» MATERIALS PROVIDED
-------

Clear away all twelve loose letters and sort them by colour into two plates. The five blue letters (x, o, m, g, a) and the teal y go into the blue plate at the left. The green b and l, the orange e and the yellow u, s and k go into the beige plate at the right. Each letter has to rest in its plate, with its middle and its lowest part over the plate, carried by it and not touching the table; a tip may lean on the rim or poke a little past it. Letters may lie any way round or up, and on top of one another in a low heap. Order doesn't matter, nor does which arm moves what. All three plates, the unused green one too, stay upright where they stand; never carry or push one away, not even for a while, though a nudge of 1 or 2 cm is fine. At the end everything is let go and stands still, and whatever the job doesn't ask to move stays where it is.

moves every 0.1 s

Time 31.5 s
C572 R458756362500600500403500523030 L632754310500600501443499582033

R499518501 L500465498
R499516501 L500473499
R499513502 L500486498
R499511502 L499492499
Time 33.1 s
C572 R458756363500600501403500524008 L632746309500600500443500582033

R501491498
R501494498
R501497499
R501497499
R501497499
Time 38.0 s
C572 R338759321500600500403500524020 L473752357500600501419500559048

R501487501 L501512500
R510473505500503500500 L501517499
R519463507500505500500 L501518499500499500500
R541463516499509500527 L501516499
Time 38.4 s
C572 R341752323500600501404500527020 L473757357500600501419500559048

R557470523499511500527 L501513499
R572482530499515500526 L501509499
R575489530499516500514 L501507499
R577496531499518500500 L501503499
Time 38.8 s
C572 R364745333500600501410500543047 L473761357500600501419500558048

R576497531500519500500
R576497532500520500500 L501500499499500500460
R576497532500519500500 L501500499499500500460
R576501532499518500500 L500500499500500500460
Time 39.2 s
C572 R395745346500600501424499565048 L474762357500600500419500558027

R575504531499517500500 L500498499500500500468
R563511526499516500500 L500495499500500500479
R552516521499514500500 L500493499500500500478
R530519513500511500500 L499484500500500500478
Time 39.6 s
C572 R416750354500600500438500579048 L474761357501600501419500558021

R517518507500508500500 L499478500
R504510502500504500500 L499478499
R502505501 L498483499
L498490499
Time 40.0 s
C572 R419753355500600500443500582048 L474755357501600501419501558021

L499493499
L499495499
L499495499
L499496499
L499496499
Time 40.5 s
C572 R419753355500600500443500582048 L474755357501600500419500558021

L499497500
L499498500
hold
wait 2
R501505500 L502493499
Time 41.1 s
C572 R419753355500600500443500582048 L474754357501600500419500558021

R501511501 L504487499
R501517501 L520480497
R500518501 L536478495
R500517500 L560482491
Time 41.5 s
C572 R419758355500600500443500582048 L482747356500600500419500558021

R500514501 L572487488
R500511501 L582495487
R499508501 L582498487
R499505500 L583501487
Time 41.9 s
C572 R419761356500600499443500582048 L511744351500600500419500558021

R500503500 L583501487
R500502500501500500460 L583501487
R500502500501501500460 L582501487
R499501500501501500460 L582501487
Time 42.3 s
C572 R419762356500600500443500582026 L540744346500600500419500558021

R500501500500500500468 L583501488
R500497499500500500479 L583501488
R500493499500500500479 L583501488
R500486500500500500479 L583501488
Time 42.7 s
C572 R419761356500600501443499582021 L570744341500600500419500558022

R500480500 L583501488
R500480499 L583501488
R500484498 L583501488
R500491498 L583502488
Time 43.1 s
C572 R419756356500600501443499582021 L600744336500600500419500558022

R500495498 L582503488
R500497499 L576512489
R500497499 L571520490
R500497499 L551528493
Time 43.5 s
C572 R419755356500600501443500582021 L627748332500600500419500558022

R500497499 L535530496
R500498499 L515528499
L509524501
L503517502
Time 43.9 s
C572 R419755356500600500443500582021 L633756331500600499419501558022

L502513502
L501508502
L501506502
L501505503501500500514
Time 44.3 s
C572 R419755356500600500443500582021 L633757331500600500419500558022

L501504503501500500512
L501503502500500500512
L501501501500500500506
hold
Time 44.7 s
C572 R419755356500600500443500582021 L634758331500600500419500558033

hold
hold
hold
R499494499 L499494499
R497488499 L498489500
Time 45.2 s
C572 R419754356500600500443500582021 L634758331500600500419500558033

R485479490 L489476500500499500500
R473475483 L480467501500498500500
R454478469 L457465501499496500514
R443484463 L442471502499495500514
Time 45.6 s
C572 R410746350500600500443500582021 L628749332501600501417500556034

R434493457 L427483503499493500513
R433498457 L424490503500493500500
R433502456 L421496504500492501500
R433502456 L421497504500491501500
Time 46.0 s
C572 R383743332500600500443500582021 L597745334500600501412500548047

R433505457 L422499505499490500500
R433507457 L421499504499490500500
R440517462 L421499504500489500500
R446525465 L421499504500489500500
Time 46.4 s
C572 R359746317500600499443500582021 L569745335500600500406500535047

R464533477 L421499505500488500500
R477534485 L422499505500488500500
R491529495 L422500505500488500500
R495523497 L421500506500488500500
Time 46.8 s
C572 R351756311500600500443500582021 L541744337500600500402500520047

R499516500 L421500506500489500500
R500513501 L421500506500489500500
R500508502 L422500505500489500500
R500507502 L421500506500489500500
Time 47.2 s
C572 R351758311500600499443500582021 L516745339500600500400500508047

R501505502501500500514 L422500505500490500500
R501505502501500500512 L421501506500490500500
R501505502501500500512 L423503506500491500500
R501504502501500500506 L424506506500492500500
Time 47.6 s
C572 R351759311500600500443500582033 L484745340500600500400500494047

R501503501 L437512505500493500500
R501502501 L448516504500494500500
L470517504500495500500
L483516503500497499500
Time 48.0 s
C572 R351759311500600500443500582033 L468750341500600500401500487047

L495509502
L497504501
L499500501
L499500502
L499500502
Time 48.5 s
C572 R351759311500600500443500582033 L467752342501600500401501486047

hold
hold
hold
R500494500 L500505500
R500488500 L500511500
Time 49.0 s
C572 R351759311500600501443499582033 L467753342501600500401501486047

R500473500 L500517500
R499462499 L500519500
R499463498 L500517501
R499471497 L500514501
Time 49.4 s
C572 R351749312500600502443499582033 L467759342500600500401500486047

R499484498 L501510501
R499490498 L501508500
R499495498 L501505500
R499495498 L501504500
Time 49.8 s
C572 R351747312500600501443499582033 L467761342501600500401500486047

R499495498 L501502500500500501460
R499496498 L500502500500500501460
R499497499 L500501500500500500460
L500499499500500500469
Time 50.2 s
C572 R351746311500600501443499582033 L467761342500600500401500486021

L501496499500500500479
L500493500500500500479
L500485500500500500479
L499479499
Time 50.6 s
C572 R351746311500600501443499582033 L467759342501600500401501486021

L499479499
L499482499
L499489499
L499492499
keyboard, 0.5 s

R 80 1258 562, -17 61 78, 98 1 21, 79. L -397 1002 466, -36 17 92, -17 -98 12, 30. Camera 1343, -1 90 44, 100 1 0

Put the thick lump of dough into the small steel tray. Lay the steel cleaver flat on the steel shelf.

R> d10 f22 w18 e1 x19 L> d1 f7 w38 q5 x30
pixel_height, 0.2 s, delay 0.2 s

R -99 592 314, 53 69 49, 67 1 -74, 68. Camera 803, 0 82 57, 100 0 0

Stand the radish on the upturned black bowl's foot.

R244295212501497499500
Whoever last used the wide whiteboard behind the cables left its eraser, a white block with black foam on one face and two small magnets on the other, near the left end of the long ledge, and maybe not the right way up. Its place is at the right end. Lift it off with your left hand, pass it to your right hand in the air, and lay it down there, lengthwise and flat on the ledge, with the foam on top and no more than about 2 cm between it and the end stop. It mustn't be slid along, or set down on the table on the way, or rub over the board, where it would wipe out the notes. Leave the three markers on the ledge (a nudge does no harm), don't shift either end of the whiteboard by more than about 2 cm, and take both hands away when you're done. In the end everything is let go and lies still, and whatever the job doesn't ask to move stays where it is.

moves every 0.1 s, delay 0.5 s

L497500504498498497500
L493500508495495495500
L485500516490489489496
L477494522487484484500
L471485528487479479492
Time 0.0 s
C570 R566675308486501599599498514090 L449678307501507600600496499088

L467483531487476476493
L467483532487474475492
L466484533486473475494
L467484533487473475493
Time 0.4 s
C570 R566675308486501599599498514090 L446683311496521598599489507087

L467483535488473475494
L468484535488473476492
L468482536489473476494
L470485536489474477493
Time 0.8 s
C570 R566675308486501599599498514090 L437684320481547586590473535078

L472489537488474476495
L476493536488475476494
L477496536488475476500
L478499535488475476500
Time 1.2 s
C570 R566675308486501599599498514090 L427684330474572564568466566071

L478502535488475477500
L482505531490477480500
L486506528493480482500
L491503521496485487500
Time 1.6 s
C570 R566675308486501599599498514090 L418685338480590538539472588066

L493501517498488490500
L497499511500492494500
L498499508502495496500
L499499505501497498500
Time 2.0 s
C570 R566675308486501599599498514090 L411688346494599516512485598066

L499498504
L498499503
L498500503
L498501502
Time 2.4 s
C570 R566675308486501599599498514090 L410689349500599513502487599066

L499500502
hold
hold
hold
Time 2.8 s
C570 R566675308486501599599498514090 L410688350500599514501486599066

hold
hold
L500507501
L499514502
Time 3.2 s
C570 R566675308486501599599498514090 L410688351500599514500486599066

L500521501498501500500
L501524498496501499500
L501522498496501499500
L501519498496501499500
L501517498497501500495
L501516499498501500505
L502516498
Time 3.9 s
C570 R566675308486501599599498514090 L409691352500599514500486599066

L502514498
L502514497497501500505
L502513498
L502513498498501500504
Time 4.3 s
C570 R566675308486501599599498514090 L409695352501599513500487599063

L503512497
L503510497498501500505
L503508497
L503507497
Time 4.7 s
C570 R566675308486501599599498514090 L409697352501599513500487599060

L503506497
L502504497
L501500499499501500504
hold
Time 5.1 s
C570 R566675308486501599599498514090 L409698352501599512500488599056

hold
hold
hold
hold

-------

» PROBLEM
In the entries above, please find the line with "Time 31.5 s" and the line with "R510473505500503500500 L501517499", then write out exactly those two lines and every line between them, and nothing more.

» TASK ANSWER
Time 31.5 s
C572 R458756362500600500403500523030 L632754310500600501443499582033

R499518501 L500465498
R499516501 L500473499
R499513502 L500486498
R499511502 L499492499
Time 33.1 s
C572 R458756363500600501403500524008 L632746309500600500443500582033

R501491498
R501494498
R501497499
R501497499
R501497499
Time 38.0 s
C572 R338759321500600500403500524020 L473752357500600501419500559048

R501487501 L501512500
R510473505500503500500 L501517499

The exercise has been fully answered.